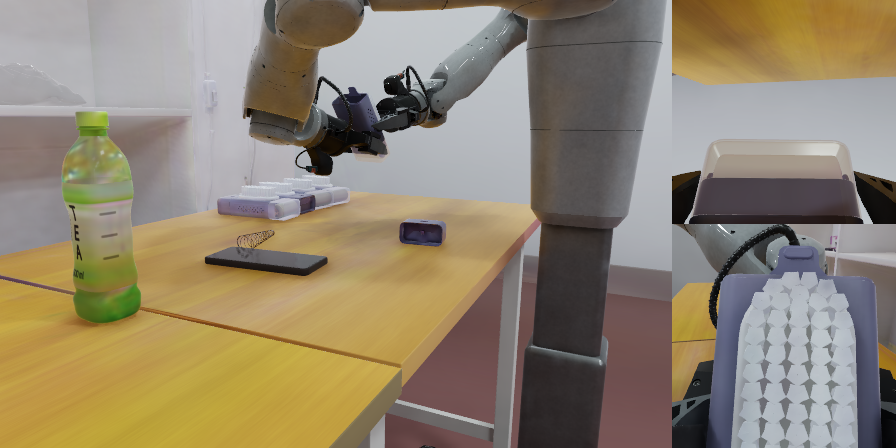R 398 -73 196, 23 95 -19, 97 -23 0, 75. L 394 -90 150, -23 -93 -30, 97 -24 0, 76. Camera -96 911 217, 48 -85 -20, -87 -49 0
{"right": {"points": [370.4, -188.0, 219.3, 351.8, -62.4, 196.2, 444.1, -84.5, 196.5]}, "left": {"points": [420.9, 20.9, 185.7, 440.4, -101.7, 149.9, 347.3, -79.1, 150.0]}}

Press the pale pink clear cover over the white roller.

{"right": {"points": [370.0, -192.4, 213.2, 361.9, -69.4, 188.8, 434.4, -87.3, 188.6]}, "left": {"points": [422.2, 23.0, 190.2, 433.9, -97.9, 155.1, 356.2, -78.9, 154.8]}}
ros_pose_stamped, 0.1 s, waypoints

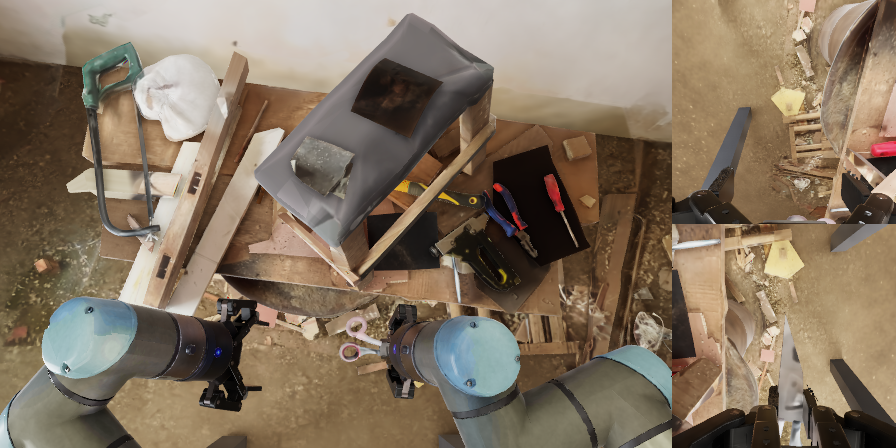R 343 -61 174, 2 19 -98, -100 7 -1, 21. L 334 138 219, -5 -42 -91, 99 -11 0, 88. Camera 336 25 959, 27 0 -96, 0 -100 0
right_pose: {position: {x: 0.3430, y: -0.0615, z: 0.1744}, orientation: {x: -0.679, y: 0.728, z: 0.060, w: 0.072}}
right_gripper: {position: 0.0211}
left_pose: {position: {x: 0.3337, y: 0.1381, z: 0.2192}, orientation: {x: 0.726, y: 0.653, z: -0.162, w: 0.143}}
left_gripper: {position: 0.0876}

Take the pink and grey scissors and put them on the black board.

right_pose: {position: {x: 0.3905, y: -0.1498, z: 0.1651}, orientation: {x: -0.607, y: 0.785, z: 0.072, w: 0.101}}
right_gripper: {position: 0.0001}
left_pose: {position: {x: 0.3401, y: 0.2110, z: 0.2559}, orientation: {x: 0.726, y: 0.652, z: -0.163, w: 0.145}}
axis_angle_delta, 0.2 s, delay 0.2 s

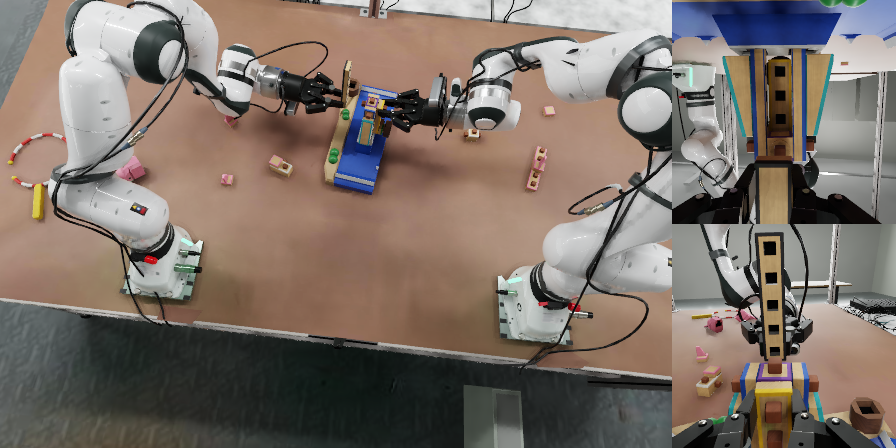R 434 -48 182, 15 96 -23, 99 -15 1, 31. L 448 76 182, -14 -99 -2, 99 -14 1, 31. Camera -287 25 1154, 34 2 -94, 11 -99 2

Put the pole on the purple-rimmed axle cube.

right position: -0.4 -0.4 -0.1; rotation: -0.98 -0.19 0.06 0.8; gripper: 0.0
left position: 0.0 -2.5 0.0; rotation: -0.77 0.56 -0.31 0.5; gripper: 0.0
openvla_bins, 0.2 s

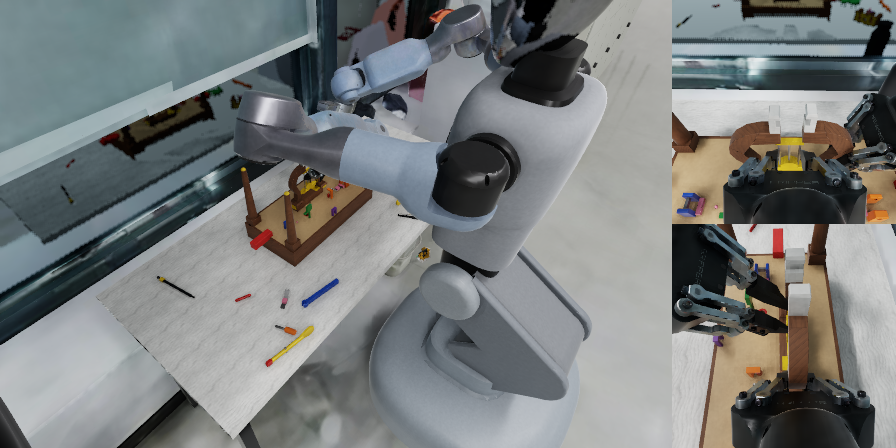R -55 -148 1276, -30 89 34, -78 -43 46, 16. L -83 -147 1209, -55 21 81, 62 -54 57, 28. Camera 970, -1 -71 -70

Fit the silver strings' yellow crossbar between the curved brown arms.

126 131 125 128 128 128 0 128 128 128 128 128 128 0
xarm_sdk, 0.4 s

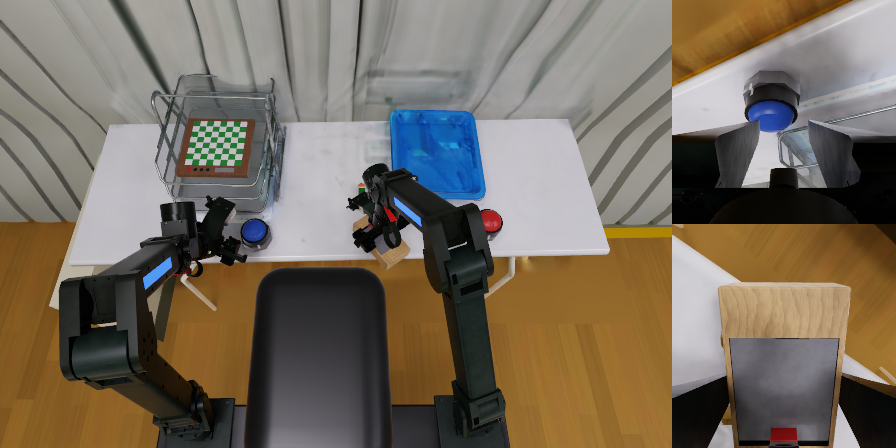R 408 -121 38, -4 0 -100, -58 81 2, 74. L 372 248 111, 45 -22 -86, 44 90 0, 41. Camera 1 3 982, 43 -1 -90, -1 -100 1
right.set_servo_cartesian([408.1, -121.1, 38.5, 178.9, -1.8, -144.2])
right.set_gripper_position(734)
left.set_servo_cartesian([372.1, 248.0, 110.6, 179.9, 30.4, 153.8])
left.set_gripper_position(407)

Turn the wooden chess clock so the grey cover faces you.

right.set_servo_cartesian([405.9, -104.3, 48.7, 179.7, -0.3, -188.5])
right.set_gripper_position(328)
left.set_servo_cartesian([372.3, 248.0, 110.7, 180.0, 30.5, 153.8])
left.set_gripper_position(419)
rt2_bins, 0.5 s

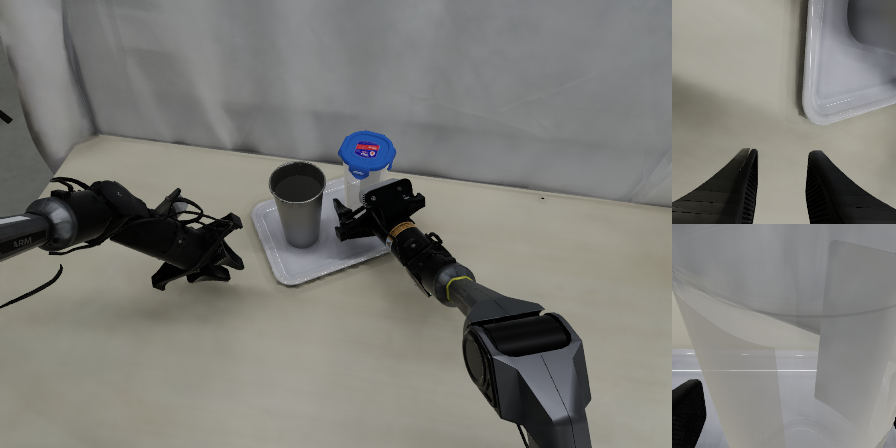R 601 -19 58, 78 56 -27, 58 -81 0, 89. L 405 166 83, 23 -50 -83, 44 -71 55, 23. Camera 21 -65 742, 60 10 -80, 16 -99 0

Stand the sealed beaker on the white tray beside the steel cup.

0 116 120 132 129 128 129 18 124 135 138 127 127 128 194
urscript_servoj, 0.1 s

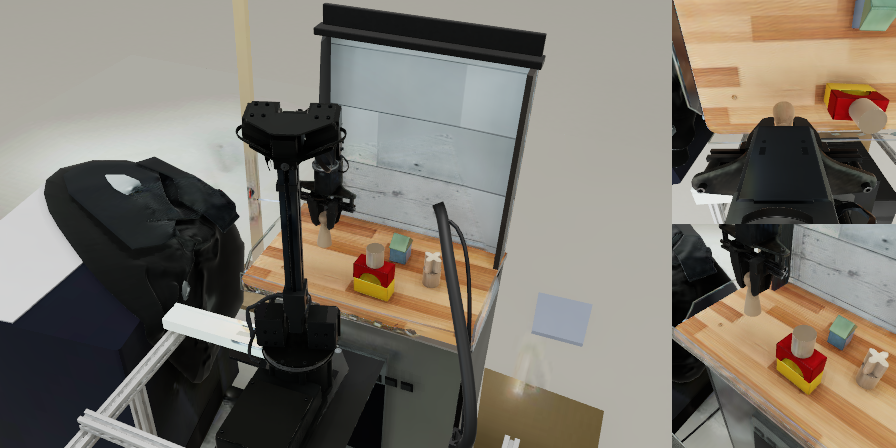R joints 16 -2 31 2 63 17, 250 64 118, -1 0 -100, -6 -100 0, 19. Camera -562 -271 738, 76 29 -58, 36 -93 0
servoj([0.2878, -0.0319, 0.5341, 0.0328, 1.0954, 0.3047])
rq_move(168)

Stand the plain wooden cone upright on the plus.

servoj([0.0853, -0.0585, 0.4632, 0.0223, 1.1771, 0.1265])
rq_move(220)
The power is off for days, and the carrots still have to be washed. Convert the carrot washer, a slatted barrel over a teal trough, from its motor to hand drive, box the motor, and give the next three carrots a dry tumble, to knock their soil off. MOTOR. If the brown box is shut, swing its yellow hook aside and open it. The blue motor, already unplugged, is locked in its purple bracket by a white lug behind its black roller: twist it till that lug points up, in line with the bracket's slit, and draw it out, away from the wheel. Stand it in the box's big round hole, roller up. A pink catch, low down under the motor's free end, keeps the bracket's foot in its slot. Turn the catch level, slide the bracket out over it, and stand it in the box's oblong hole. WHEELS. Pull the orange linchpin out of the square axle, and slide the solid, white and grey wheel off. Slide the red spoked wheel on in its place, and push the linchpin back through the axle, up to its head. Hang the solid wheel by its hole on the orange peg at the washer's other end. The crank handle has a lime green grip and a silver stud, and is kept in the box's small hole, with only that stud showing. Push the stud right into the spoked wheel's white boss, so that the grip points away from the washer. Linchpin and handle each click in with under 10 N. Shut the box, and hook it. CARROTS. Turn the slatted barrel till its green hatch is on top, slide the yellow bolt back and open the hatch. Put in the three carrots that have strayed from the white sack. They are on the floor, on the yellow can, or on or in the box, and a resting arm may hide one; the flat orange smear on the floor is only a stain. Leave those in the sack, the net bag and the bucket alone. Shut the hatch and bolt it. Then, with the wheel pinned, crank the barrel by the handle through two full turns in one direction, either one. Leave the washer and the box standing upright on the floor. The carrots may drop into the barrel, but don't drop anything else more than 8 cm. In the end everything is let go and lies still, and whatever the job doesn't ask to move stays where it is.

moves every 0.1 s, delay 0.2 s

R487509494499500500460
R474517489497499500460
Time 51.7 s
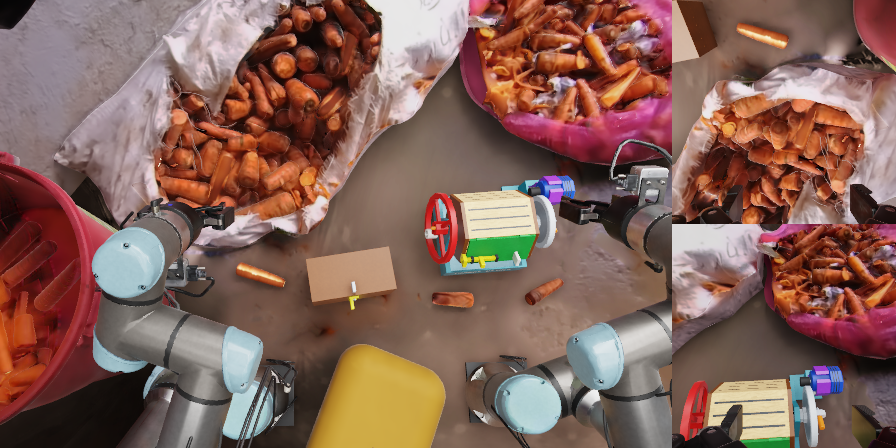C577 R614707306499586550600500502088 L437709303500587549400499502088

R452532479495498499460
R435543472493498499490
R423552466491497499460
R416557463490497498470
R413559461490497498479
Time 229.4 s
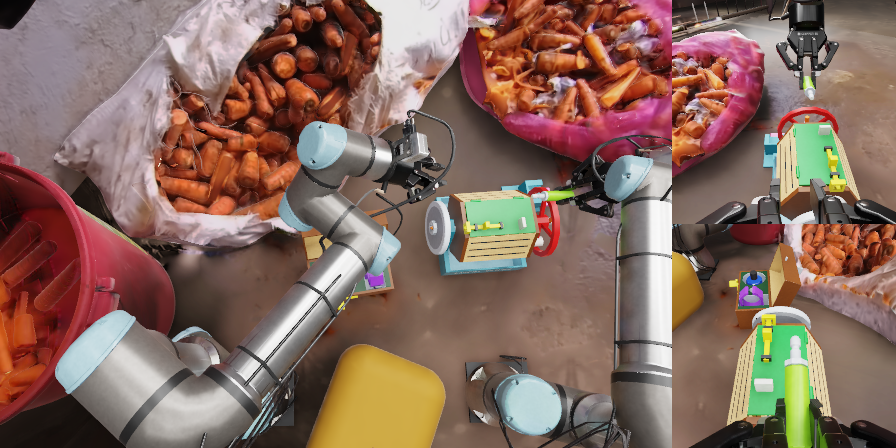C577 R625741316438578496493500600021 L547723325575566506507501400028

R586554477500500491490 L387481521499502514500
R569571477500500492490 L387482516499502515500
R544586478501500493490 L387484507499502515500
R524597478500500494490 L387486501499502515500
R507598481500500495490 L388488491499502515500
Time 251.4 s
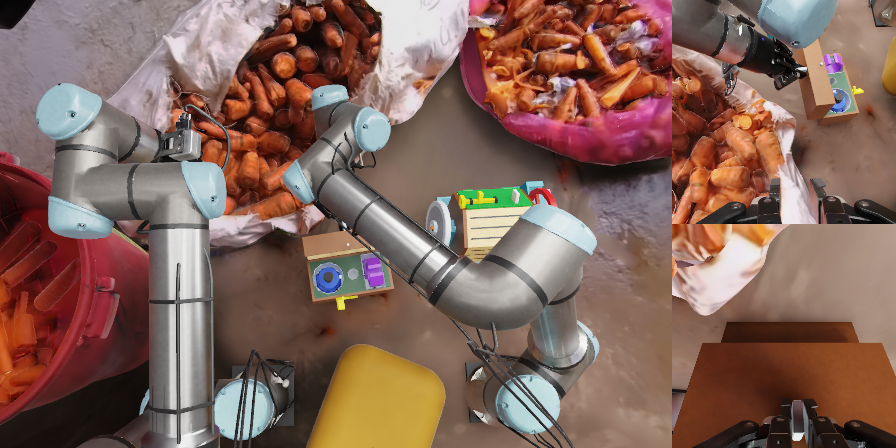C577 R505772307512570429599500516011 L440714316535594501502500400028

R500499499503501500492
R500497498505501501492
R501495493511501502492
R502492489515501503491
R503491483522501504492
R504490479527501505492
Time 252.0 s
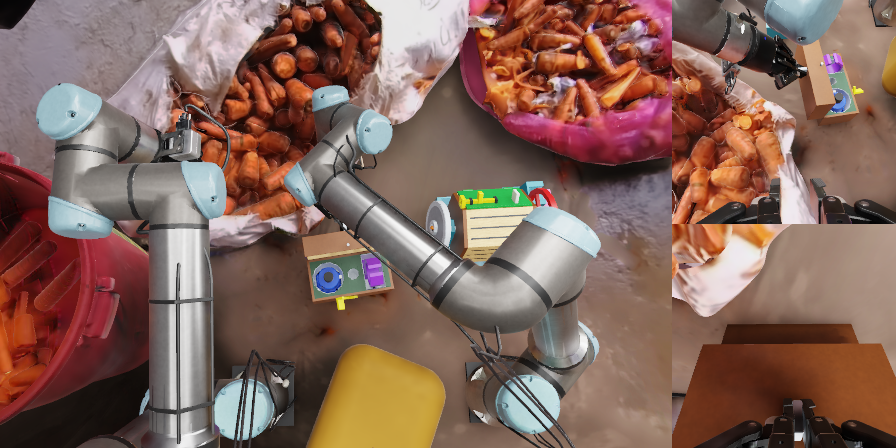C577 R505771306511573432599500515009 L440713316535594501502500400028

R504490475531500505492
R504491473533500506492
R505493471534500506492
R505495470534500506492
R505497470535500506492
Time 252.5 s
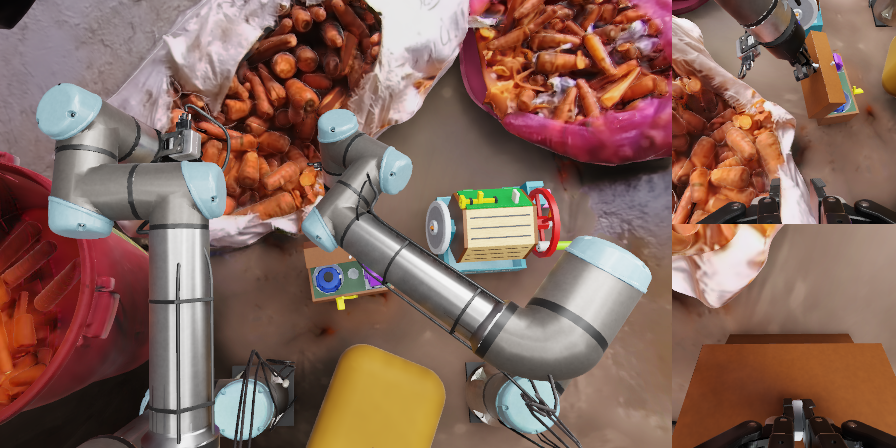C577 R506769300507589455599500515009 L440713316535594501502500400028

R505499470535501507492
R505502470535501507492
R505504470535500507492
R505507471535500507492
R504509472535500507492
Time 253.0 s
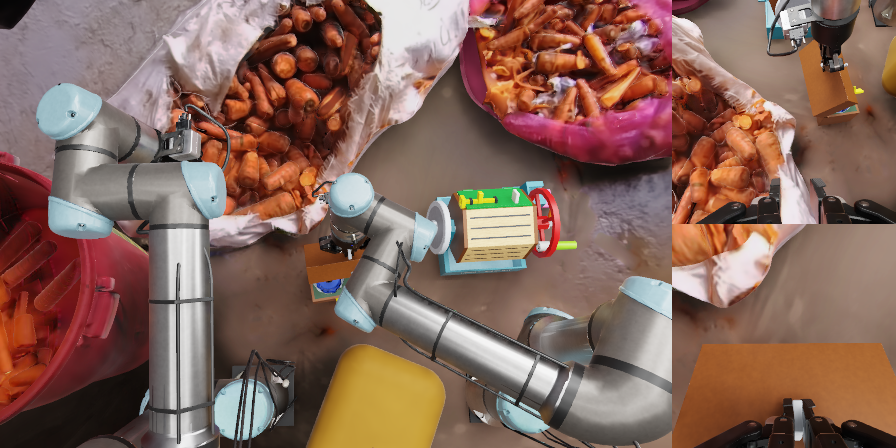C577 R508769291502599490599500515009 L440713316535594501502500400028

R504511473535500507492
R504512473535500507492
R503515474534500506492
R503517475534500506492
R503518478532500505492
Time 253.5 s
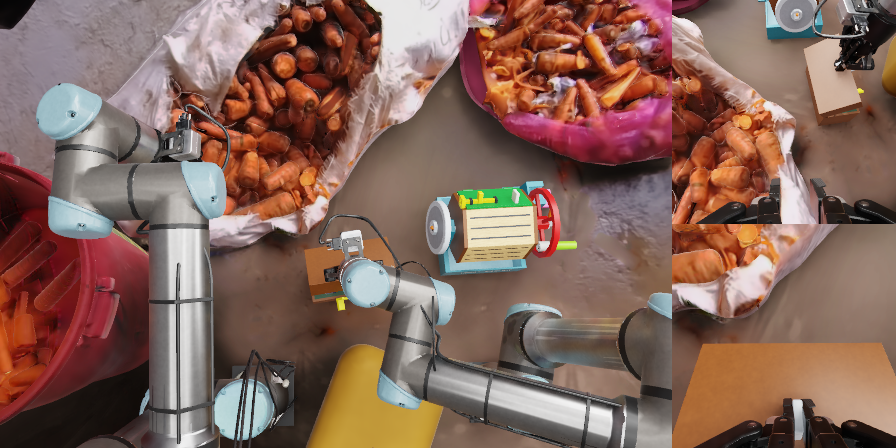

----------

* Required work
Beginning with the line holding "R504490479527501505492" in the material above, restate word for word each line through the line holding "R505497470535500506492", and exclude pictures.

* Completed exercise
R504490479527501505492
Time 252.0 s
C577 R505771306511573432599500515009 L440713316535594501502500400028

R504490475531500505492
R504491473533500506492
R505493471534500506492
R505495470534500506492
R505497470535500506492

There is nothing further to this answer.